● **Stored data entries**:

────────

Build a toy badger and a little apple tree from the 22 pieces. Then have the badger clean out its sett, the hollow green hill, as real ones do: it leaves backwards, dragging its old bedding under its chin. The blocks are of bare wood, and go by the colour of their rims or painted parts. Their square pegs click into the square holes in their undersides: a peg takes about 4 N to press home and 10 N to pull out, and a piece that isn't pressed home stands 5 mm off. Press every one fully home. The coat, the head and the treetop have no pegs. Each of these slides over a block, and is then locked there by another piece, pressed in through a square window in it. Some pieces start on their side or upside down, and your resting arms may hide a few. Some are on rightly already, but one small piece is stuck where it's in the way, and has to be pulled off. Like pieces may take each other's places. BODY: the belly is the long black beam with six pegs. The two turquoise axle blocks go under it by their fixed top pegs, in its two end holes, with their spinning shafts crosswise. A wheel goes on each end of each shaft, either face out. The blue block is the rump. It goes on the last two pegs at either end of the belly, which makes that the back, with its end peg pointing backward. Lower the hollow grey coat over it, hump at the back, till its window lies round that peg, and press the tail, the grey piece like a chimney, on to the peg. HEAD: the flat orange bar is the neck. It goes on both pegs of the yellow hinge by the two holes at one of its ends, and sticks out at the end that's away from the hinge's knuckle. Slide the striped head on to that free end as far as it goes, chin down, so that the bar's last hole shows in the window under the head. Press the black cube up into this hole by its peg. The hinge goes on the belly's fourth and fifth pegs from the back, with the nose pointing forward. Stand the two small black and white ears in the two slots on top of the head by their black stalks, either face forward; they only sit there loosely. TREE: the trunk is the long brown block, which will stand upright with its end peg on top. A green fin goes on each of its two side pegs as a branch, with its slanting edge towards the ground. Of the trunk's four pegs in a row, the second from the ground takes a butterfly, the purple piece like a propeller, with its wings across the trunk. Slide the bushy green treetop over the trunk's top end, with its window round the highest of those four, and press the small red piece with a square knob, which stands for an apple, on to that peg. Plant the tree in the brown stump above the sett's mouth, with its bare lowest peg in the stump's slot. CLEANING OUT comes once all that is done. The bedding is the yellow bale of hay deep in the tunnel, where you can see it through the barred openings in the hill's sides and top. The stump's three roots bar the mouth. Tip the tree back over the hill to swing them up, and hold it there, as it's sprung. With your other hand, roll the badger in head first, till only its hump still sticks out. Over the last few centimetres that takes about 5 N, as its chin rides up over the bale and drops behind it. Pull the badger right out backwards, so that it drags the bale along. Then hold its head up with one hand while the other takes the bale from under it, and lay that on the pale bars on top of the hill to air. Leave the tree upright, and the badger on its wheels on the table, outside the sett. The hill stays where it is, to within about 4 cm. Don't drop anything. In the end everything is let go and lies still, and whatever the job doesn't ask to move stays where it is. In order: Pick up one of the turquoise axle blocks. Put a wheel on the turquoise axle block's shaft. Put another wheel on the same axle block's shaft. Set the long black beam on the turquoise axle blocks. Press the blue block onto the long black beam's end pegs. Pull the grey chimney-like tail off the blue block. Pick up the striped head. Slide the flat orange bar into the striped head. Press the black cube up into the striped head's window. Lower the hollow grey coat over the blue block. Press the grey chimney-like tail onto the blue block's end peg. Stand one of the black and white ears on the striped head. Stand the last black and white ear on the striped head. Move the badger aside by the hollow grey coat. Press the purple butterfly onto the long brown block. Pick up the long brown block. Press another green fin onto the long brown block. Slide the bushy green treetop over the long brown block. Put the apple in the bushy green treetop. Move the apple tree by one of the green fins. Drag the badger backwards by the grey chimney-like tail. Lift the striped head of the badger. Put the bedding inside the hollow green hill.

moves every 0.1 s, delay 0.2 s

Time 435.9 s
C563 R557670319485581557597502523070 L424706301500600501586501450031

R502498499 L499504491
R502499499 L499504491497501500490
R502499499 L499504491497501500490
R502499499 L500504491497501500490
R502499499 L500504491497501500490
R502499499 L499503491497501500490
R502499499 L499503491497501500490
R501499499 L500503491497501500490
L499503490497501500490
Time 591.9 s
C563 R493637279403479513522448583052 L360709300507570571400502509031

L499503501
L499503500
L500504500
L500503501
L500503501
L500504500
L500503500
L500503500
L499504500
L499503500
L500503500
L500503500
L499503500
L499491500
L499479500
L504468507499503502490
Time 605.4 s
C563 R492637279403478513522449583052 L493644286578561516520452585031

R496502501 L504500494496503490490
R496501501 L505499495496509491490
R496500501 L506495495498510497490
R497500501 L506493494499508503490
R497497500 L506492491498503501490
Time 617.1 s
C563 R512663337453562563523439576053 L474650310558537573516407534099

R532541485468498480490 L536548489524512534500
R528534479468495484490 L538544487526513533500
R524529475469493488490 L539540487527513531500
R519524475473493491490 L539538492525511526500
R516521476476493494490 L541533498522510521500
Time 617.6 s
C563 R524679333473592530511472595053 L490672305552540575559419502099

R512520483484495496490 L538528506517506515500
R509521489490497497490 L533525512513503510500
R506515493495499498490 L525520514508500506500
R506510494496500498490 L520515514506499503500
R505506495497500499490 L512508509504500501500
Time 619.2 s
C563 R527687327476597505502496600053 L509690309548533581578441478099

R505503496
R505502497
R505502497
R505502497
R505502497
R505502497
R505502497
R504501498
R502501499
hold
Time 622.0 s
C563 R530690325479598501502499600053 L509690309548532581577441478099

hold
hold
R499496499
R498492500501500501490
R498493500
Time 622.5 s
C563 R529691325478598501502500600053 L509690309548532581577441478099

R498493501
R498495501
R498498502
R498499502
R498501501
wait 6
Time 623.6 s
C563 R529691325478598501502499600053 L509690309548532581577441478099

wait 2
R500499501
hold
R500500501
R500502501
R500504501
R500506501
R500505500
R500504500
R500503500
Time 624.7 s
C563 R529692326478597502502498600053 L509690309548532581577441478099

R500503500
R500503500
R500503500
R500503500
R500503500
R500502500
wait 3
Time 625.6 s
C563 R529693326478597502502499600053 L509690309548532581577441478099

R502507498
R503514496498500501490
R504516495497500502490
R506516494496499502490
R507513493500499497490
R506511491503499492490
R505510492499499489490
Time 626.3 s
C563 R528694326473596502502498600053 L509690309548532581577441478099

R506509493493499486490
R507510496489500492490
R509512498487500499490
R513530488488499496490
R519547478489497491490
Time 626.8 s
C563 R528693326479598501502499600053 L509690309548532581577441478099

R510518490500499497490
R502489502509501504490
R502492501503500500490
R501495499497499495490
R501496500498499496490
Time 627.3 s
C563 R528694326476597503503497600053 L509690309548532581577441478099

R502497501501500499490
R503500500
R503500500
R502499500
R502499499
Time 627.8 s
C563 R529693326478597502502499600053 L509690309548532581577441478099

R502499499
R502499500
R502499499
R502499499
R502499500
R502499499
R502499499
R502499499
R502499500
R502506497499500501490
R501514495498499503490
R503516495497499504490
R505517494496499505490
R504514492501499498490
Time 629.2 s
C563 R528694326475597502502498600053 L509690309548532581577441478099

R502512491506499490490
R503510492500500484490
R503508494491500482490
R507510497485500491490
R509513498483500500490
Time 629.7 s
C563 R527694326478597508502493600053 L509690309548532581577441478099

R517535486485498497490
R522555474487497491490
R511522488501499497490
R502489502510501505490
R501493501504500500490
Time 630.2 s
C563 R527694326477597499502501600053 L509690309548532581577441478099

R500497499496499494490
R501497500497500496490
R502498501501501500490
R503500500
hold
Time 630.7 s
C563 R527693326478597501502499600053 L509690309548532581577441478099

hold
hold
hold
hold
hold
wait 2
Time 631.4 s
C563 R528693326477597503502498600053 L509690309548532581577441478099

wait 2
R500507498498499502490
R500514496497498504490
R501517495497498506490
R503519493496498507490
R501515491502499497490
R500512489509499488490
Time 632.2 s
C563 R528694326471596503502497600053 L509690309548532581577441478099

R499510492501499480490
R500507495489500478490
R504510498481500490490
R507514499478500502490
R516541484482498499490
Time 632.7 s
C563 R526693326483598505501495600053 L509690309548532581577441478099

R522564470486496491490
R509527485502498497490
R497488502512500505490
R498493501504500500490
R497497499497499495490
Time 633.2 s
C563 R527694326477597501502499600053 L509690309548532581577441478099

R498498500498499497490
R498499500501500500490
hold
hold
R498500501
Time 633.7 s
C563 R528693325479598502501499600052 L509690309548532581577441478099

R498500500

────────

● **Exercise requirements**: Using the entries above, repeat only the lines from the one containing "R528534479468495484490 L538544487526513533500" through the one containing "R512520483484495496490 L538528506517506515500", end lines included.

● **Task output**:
R528534479468495484490 L538544487526513533500
R524529475469493488490 L539540487527513531500
R519524475473493491490 L539538492525511526500
R516521476476493494490 L541533498522510521500
Time 617.6 s
C563 R524679333473592530511472595053 L490672305552540575559419502099

R512520483484495496490 L538528506517506515500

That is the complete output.